AMD has steadily eroded Intels dominant market share in servers and DIY Home builds.
But they got a massive aid by Intel's 10 nm process node getting stuck. So, when you combined some good engineering and outside-the-box thinking with AMD's good fortune of TSMC firing on all cylinders and Intel's 10 nm node stalling out, AMD was able to climb out of its hole and actually mount real competition for Intel.
Nvidia, on the contrary, only had some slight disadvantages from using a 12 nm node for Turing and Samsung 8 nm for Ampere (if we're talking about client GPUs). On the design front, they were slightly disadvantaged by the amount of silicon they spent on Tensor cores and RT cores. Other than that, Nvidia was almost as competitive as ever. Now that they're on effectively the same node as AMD and wised up to the amount of cache they needed, they've effectively eliminated any self-imposed disadvantages.
AMD made smart moves on reducing their wavefront size, in RDNA, and with RDNA2's Infinity Cache. However, instead of doubling down on Infinity Cache, they tripped over their own feet with the chiplet thing. If it would've let them
increase the amount of cache, then heck yeah! But, it instead resulted in
less cache, possibly at higher-latency, and a more expensive assembly process that probably offset the silicon savings from using N6 chiplets for the MCDs. So, right now, it's really AMD who's on the back foot.
All it takes is a few winning consecutive years.
I don't expect AMD to get a more favorable opportunity than they had with Turing and Ampere. Nvidia probably isn't going to take the risk of using a cheaper node, after seeing how it briefly cost them the uncontested crown to the RX 6950XT.
Right now the MI300 is a huge winner.
Yeah, but it's only going to have about 6 months of shipping in volume, before Blackwell ramps, if that? That's better than nothing, but it's not enough to turn around AMD's fortunes.

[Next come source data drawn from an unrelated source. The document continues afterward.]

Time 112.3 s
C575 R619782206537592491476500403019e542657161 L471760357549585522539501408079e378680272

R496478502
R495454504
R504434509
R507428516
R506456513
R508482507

And the ROCm toolkit is a wedge to break CUDA monopoly.
Hardly. The best ROCm can hope for is matching Intel's driver & userspace stack.

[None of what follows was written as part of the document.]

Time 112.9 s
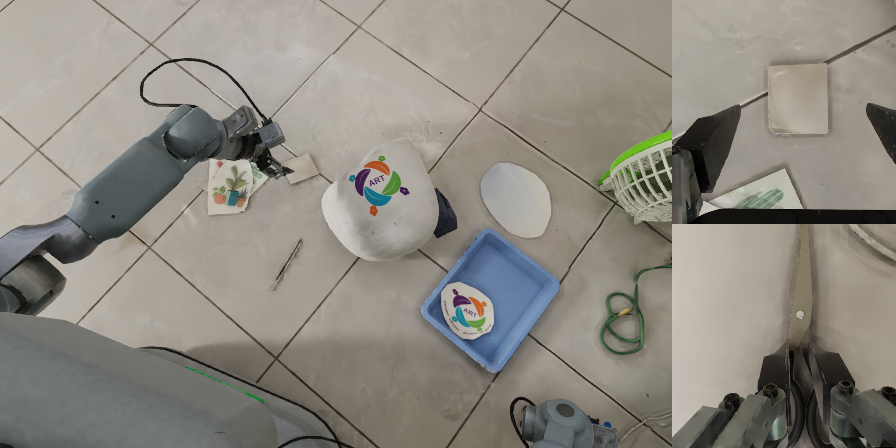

Give it a few years. NVIDIA, AMD, and Intel are limited to what techonology is availble for fabbing chips.
Back in 2019(?), Nvidia bought Mellanox, which has been crucial to enabling them to scale their training solutions to rack-scale and beyond.
So one can't do X Y Z that's more than 2 generations ahead for a similar chip size.
What Nvidia has is much more than just chips. They have the entire stack, and it's been tuned and optimized over an entire decade!
What Intel saw in Habana Labs was not just the silicon and software, but also a scaling solution. If I were Nvidia, I'd be more worried about Intel than AMD.